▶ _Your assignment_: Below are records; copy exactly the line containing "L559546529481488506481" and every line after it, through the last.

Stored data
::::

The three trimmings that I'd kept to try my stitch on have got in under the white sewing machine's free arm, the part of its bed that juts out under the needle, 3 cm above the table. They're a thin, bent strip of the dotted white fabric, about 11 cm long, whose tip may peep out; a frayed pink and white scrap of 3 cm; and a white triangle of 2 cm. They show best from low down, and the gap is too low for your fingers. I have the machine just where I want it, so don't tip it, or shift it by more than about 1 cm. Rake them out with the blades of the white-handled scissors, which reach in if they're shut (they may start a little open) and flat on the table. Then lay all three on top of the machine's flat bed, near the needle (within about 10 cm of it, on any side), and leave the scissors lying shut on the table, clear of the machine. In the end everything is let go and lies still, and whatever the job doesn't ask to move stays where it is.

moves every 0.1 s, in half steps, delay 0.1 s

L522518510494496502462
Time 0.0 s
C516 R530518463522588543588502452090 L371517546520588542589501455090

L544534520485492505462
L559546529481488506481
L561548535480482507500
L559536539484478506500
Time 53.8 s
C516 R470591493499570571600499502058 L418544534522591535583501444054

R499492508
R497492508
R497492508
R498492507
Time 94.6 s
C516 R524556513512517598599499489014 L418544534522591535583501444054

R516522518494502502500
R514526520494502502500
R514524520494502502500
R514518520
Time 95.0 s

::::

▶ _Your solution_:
L559546529481488506481
L561548535480482507500
L559536539484478506500
Time 53.8 s
C516 R470591493499570571600499502058 L418544534522591535583501444054

R499492508
R497492508
R497492508
R498492507
Time 94.6 s
C516 R524556513512517598599499489014 L418544534522591535583501444054

R516522518494502502500
R514526520494502502500
R514524520494502502500
R514518520
Time 95.0 s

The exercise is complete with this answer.